Epidemiology of Elbow Ulnar Collateral Ligament Injuries in National Collegiate Athletic Association Sports: 2009-2010 to 2013-2014 Academic Years
Steven F DeFroda, MD; Avi D Goodman, MD; Joseph A Gil, MD; Brett Owens, MD
Brown University, Providence, RI
Introduction Injury to the elbow ulnar collateral ligament (UCL) in baseball pitchers can be a devastating injury, often leading to time away from sport, and potentially surgical intervention. Injury rates have been variously reported as 1.09 per 1000 athlete exposures in minor league pitchers and 5.8 per 1,000 athlete exposures in college baseball players from 1988-2004. Additionally, 25% of Major League Baseball (MLB) players and 15% of professional minor league baseball players have reported as needing UCL reconstruction following injury. Despite the recent increase in UCL tears in MLB players there is a paucity of literature on the recent epidemiological trends in these injuries in NCAA athletes.
Methods After NCAA and Institutional Review Board Approval, all UCL injuries sustained in menŐs baseball from 2009-10 to the 2013-2014 seasons in the NCAA Injury Surveillance System (NCAA ISS) database were retrospectively reviewed. Injuries were weighted to be nationally representative, characterized using descriptive statistics, and compared between groups. These comparisons included throwing versus non-throwing, early in play (warm-up through 3rd inning) versus late in play (4th inning onwards), and competition versus practice. The incidence was calculated in terms of injuries per 10,000 athletic exposures (AE), assuming a Poisson distribution.

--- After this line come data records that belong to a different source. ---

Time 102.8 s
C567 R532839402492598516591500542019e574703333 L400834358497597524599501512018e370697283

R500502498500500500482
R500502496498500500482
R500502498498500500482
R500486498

Results The incidence of UCL injuries in NCAA baseball players from 2009-2014 was 1.36 per 10,000 athlete exposures (AE) (Figure 1). Of all players injured, a large number 19.8% missed 1-2 weeks of competition while 15.3% missed the rest of the season following injury (Figure 2), and 13.3% required surgery. Injuries were also more common later in games, with 1.16/10,000 AE after the 4th inning compared with 0.32/10,000 AE early in the game, for a relative risk of late game UCL injury of 3.59 (CI 3.37 - 3.9). Injuries were also more common during competition; 1.68/10,000AE, compared to 0.97/10,000 AE during practice, with a risk ratio of 1.73 (CI 1.73-1.73) (Figure 3).
Conclusion We found a decrease in the incidence of UCL injuries in NCAA athletes compared to previously published data from 1988-2004. In our study, only 15% of players were sidelined for the season after injury, and only 13% required surgery, potentially demonstrating that trainers have a low threshold to diagnose UCL injury and rest players appropriately. We also found that more injuries occur later in games, confirming an association between injury and pitch count in these athletes. More research is needed specifically in identifying NCAA athletes at risk for UCL injury.